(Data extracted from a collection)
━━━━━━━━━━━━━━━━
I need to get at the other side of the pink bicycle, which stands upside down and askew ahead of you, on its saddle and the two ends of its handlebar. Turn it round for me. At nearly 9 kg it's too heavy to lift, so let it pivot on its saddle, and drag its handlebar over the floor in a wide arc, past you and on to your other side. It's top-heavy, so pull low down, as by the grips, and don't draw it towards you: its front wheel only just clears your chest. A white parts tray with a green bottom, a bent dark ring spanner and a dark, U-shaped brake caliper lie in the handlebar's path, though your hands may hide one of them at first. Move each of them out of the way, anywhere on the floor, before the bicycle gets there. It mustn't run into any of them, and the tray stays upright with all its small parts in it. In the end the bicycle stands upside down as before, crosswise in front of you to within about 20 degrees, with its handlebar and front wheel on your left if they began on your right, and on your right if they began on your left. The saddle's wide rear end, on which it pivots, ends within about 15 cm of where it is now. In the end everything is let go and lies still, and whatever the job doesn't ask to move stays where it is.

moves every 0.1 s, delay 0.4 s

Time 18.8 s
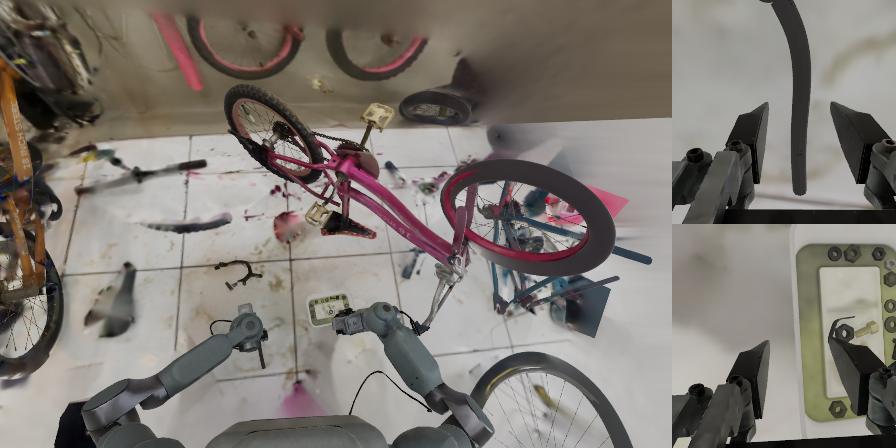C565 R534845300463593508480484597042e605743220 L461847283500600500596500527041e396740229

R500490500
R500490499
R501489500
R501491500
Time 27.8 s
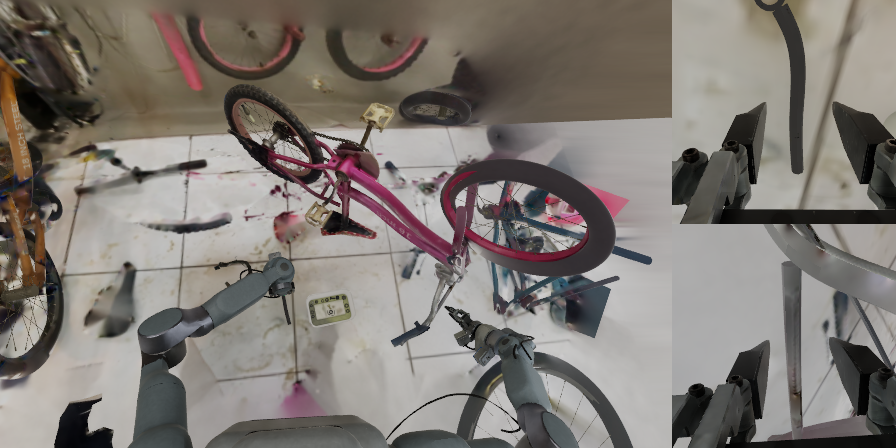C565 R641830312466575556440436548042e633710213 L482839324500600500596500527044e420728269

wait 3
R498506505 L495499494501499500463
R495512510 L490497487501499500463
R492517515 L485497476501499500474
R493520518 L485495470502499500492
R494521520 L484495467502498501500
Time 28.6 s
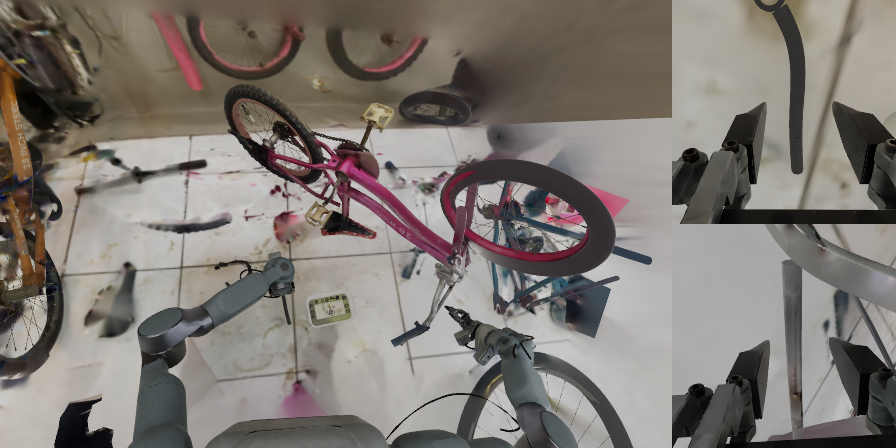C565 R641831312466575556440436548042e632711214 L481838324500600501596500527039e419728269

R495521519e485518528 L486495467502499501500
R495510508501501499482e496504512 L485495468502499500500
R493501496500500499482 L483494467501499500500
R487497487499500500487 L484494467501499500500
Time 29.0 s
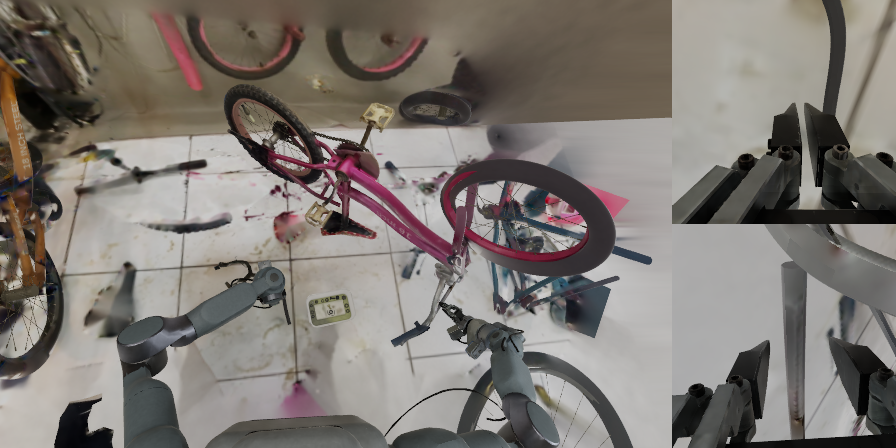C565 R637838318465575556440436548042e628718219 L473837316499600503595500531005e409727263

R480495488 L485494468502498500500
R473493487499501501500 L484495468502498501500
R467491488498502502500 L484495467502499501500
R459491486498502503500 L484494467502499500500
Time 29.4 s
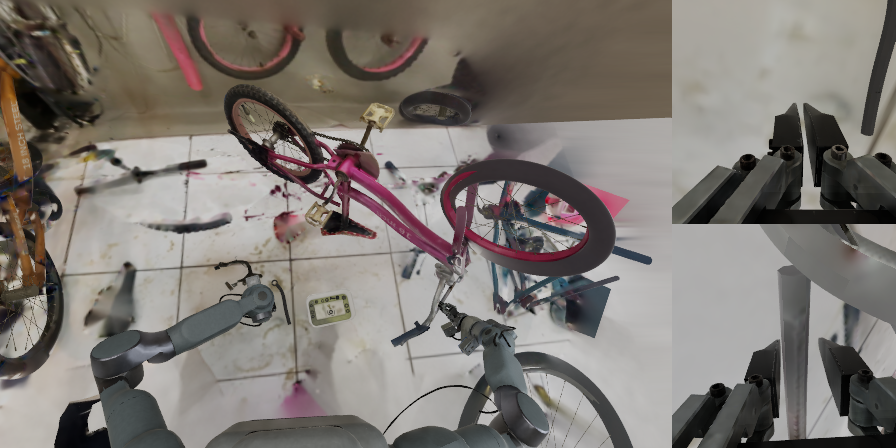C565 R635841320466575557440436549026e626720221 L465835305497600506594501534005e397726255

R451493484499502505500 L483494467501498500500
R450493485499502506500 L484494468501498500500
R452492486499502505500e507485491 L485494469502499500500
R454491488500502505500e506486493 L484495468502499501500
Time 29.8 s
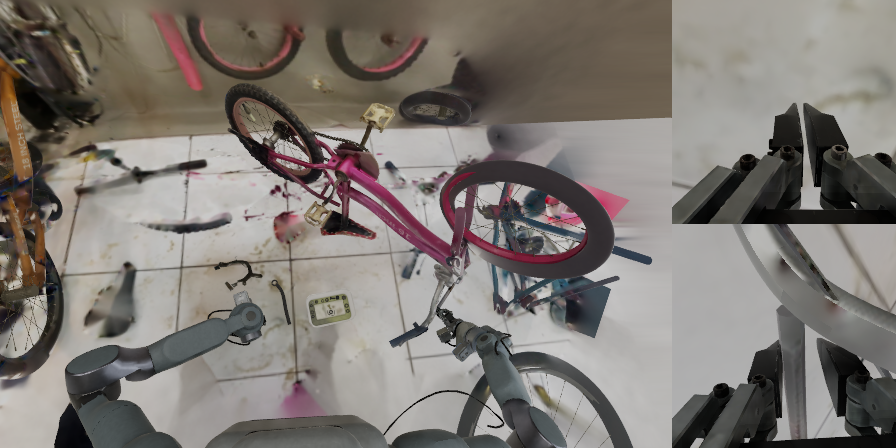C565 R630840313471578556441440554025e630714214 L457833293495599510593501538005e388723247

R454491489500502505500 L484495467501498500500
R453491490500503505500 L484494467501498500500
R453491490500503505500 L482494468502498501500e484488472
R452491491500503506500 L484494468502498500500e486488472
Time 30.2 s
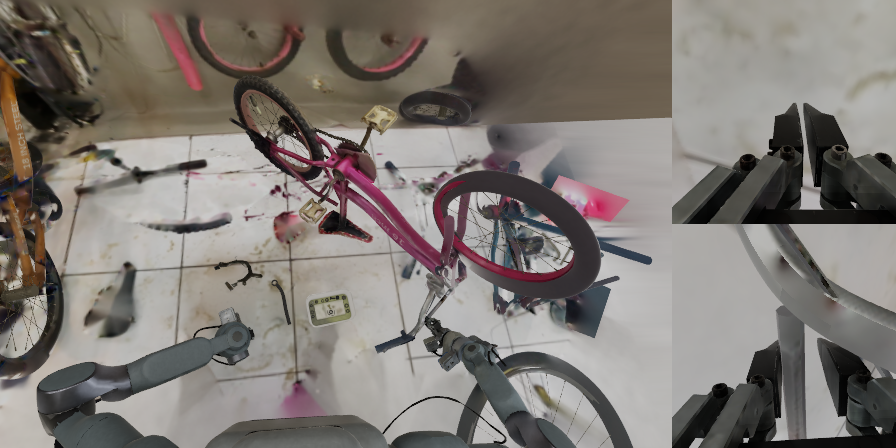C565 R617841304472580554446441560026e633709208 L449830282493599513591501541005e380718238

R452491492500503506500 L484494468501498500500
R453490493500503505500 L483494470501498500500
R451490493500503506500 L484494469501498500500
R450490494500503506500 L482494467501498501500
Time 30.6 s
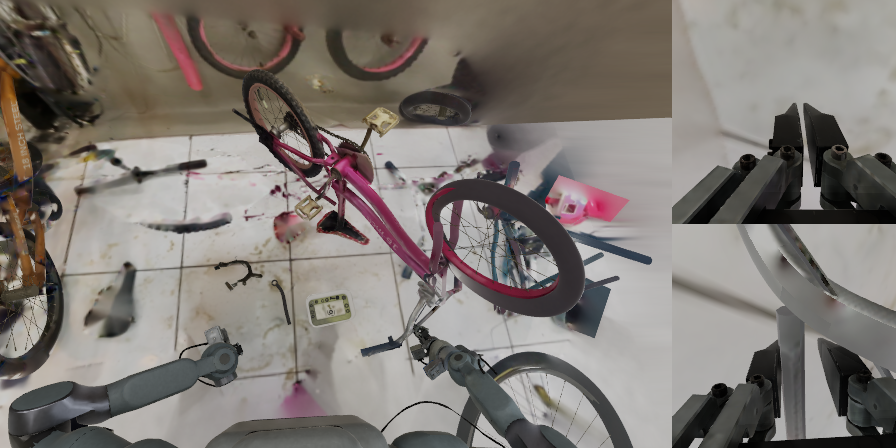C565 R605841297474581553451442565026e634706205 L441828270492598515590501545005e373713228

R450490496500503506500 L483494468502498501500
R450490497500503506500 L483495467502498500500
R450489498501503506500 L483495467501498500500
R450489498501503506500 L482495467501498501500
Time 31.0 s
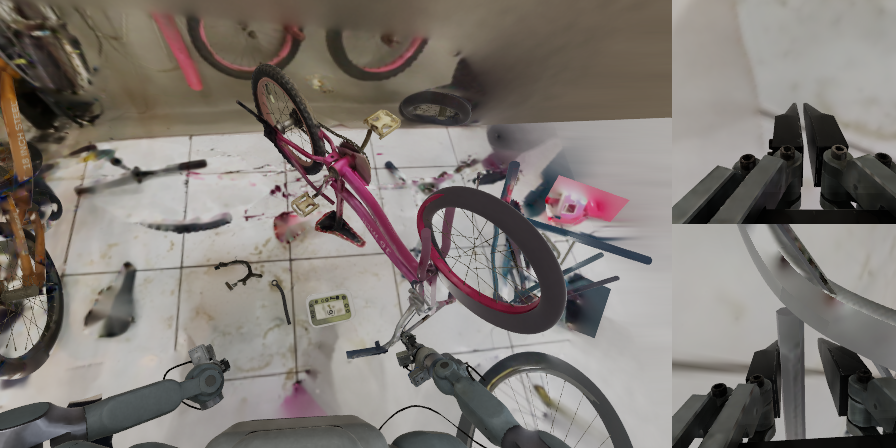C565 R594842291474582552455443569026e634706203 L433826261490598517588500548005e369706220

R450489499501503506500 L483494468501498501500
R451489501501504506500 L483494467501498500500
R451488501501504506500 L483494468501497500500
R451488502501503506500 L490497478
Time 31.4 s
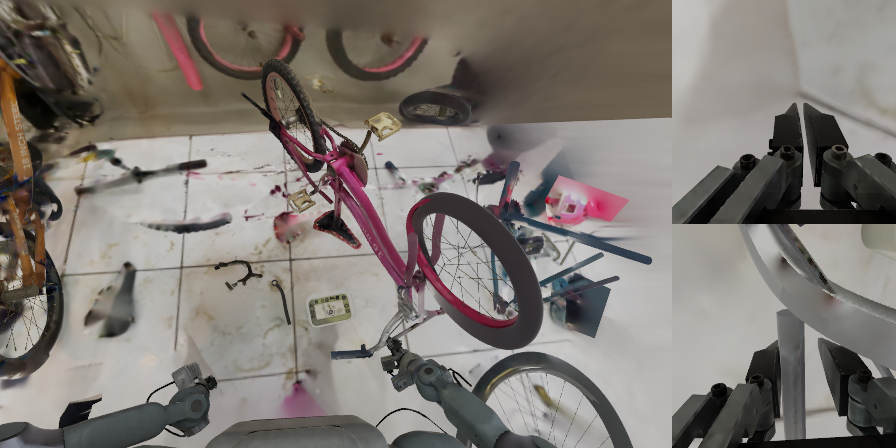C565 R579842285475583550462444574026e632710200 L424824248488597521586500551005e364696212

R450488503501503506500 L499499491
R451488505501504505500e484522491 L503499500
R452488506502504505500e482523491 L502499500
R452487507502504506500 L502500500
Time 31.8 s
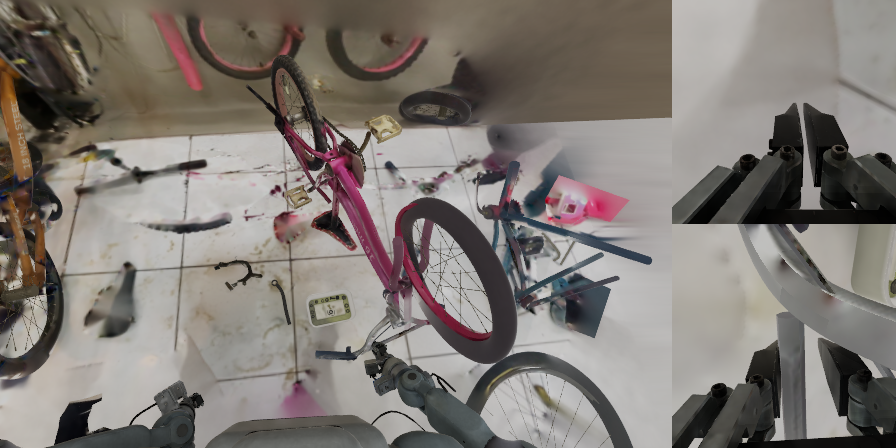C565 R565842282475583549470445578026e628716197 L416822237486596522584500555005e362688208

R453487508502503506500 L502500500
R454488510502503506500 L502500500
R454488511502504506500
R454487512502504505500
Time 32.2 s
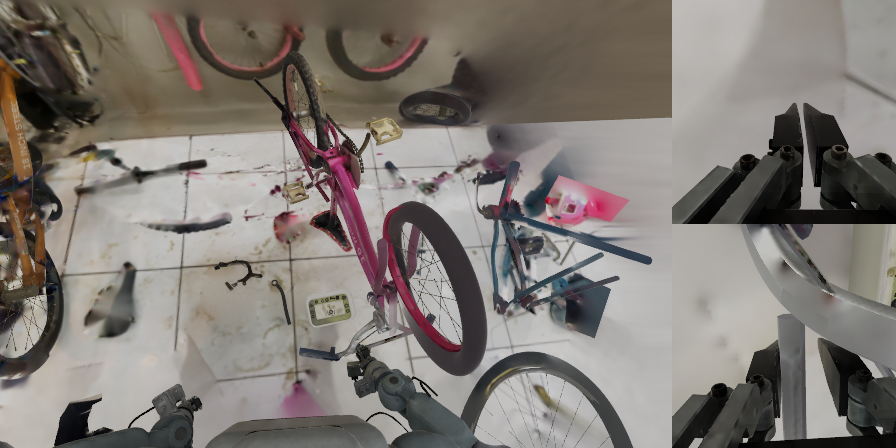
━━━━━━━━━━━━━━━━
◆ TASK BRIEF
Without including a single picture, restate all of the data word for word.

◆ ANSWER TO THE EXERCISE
I need to get at the other side of the pink bicycle, which stands upside down and askew ahead of you, on its saddle and the two ends of its handlebar. Turn it round for me. At nearly 9 kg it's too heavy to lift, so let it pivot on its saddle, and drag its handlebar over the floor in a wide arc, past you and on to your other side. It's top-heavy, so pull low down, as by the grips, and don't draw it towards you: its front wheel only just clears your chest. A white parts tray with a green bottom, a bent dark ring spanner and a dark, U-shaped brake caliper lie in the handlebar's path, though your hands may hide one of them at first. Move each of them out of the way, anywhere on the floor, before the bicycle gets there. It mustn't run into any of them, and the tray stays upright with all its small parts in it. In the end the bicycle stands upside down as before, crosswise in front of you to within about 20 degrees, with its handlebar and front wheel on your left if they began on your right, and on your right if they began on your left. The saddle's wide rear end, on which it pivots, ends within about 15 cm of where it is now. In the end everything is let go and lies still, and whatever the job doesn't ask to move stays where it is.

moves every 0.1 s, delay 0.4 s

Time 18.8 s
C565 R534845300463593508480484597042e605743220 L461847283500600500596500527041e396740229

R500490500
R500490499
R501489500
R501491500
Time 27.8 s
C565 R641830312466575556440436548042e633710213 L482839324500600500596500527044e420728269

wait 3
R498506505 L495499494501499500463
R495512510 L490497487501499500463
R492517515 L485497476501499500474
R493520518 L485495470502499500492
R494521520 L484495467502498501500
Time 28.6 s
C565 R641831312466575556440436548042e632711214 L481838324500600501596500527039e419728269

R495521519e485518528 L486495467502499501500
R495510508501501499482e496504512 L485495468502499500500
R493501496500500499482 L483494467501499500500
R487497487499500500487 L484494467501499500500
Time 29.0 s
C565 R637838318465575556440436548042e628718219 L473837316499600503595500531005e409727263

R480495488 L485494468502498500500
R473493487499501501500 L484495468502498501500
R467491488498502502500 L484495467502499501500
R459491486498502503500 L484494467502499500500
Time 29.4 s
C565 R635841320466575557440436549026e626720221 L465835305497600506594501534005e397726255

R451493484499502505500 L483494467501498500500
R450493485499502506500 L484494468501498500500
R452492486499502505500e507485491 L485494469502499500500
R454491488500502505500e506486493 L484495468502499501500
Time 29.8 s
C565 R630840313471578556441440554025e630714214 L457833293495599510593501538005e388723247

R454491489500502505500 L484495467501498500500
R453491490500503505500 L484494467501498500500
R453491490500503505500 L482494468502498501500e484488472
R452491491500503506500 L484494468502498500500e486488472
Time 30.2 s
C565 R617841304472580554446441560026e633709208 L449830282493599513591501541005e380718238

R452491492500503506500 L484494468501498500500
R453490493500503505500 L483494470501498500500
R451490493500503506500 L484494469501498500500
R450490494500503506500 L482494467501498501500
Time 30.6 s
C565 R605841297474581553451442565026e634706205 L441828270492598515590501545005e373713228

R450490496500503506500 L483494468502498501500
R450490497500503506500 L483495467502498500500
R450489498501503506500 L483495467501498500500
R450489498501503506500 L482495467501498501500
Time 31.0 s
C565 R594842291474582552455443569026e634706203 L433826261490598517588500548005e369706220

R450489499501503506500 L483494468501498501500
R451489501501504506500 L483494467501498500500
R451488501501504506500 L483494468501497500500
R451488502501503506500 L490497478
Time 31.4 s
C565 R579842285475583550462444574026e632710200 L424824248488597521586500551005e364696212

R450488503501503506500 L499499491
R451488505501504505500e484522491 L503499500
R452488506502504505500e482523491 L502499500
R452487507502504506500 L502500500
Time 31.8 s
C565 R565842282475583549470445578026e628716197 L416822237486596522584500555005e362688208

R453487508502503506500 L502500500
R454488510502503506500 L502500500
R454488511502504506500
R454487512502504505500
Time 32.2 s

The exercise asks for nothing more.